Message ID | 20241021124145.636561-1-karthik.188@gmail.com (mailing list archive) |
---|---|
State | Superseded |
Headers | show |
Series | CodingGuidelines: discourage arbitrary suffixes in function names | expand |
On Mon, Oct 21, 2024 at 02:41:45PM +0200, Karthik Nayak wrote: > We often name functions with arbitrary suffixes like `_1` as an > extension of another existing function. This created confusion and Micro-nit: s/created/creates/ [snip] > diff --git a/Documentation/CodingGuidelines b/Documentation/CodingGuidelines > index 30fda4142c..b8e2d30567 100644 > --- a/Documentation/CodingGuidelines > +++ b/Documentation/CodingGuidelines > @@ -621,6 +621,11 @@ For C programs: > - `S_free()` releases a structure's contents and frees the > structure. > > + - Function names should be self-explanatory, clearly reflecting their > + purpose or behavior. To maintain clarity and avoid confusion, > + arbitrary suffixes such as _1 are discouraged, as they provide no > + meaningful insight into the function's role. Names being self-explanatory is certainly a worthwhile goal, even though I guess that it's a bit more on the idealized side of things. Functions will often not be fully self-explanatory, which is likely just a matter of reality. I mostly just don't want us to end on the other side of the spectrum where we go militant on "Every function must be no longer than 2 lines of code such that it can be self-explanatory". And yes, I'm of course stretching what you are saying quite a bit, I know that this is not what you want to say.
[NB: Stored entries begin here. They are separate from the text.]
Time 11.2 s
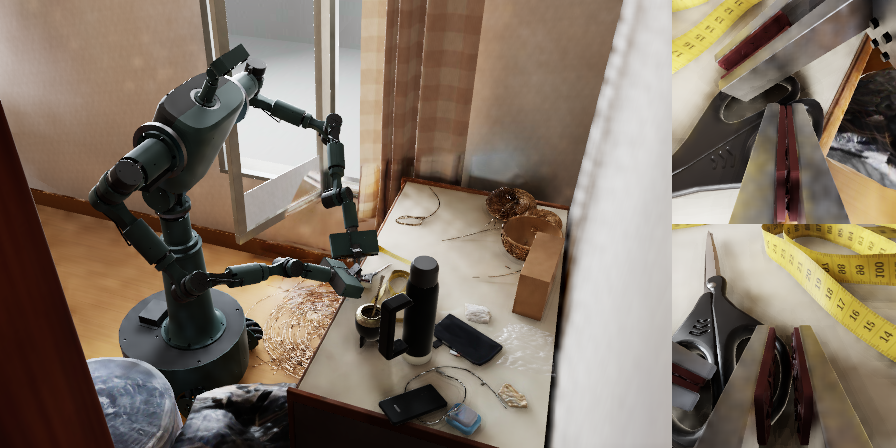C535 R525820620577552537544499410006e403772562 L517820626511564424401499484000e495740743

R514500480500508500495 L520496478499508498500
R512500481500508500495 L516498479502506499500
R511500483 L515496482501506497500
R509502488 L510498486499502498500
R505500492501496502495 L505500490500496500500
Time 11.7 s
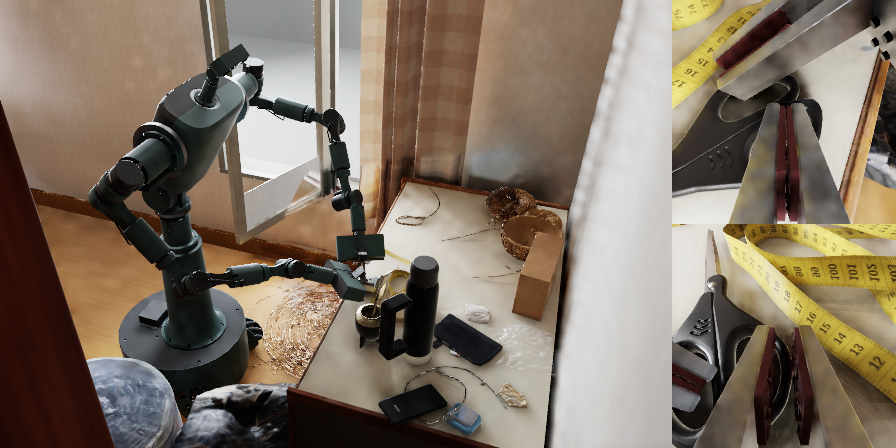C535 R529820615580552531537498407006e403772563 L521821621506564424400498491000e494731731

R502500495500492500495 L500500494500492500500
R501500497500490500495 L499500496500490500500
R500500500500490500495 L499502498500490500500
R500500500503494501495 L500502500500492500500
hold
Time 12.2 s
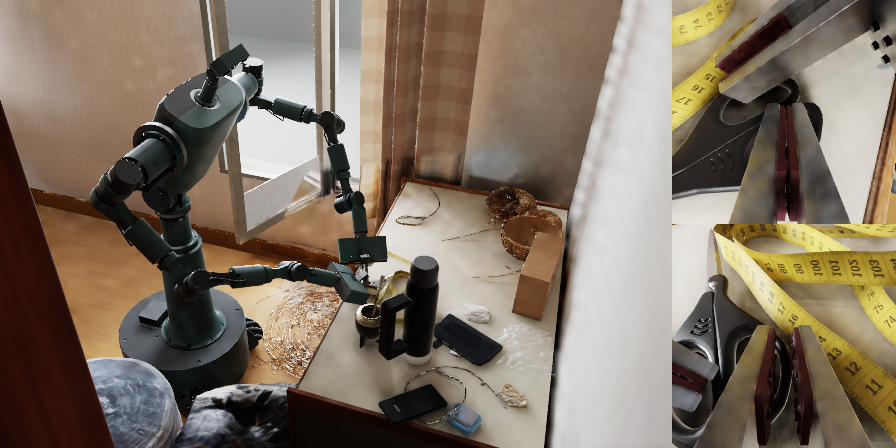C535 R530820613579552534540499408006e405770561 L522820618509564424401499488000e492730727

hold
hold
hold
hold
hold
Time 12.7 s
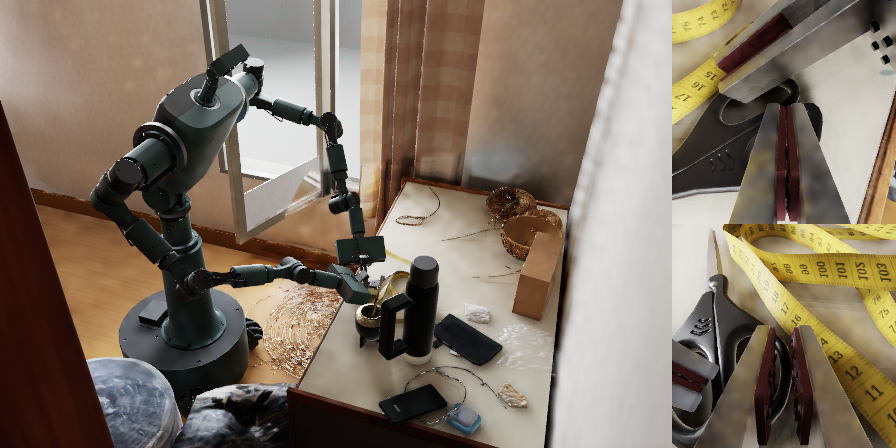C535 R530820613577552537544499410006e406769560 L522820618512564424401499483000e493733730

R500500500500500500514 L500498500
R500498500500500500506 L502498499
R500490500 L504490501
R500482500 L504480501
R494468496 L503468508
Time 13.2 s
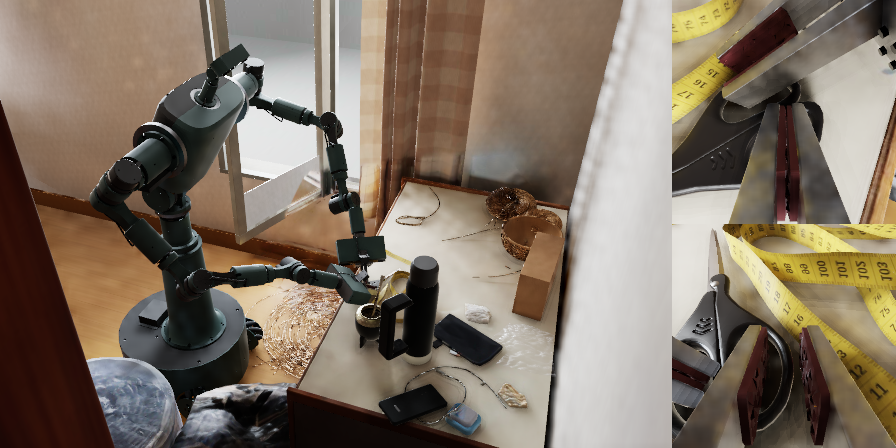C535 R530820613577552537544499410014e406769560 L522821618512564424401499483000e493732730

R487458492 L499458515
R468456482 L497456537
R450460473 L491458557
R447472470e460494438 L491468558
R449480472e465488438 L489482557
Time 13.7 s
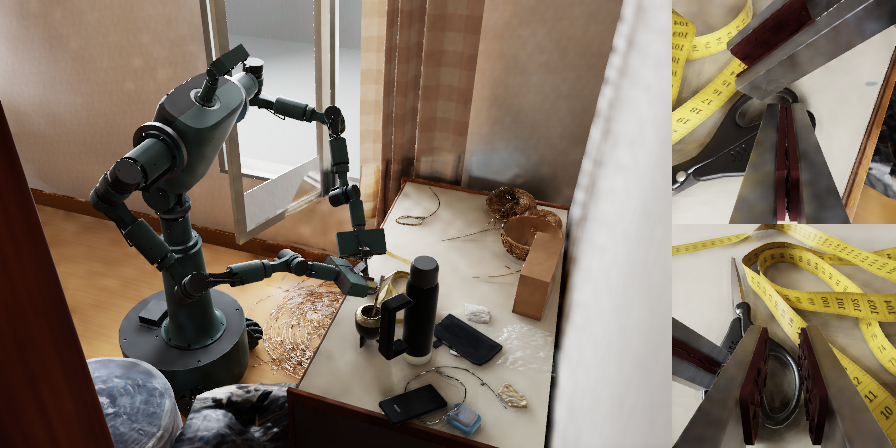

I'm merely writing down my own thoughts while thinking it through. So, that being said, I agree that we shouldn't use arbitrary suffixes, as these are quite hard to understand indeed and typically don't really provide any context. So as long as we interpret this rule leniently I'm happy with it. Patrick
On Mon, Oct 21, 2024, at 14:41, Karthik Nayak wrote: > We often name functions with arbitrary suffixes like `_1` as an > extension of another existing function. This created confusion and > doesn't provide good clarity into the functions purpose. Let's document > good function naming etiquette in our CodingGuidelines. > > Signed-off-by: Karthik Nayak <karthik.188@gmail.com> > --- > > This is mostly in response to an ongoing thread [1] where I ran into one of > these functions and it really took me a while to wrap my head around what the > function does. > > [1]: > https://lore.kernel.org/git/CAOLa=ZREg3xuaT6mbM8+Havn3regZDhK45kGy0+Fw8t56c7Mpg@mail.gmail.com/#R I was wondering whether it would make sense to use that link in this document for the context. But I see that there is only one instance of that in the current document.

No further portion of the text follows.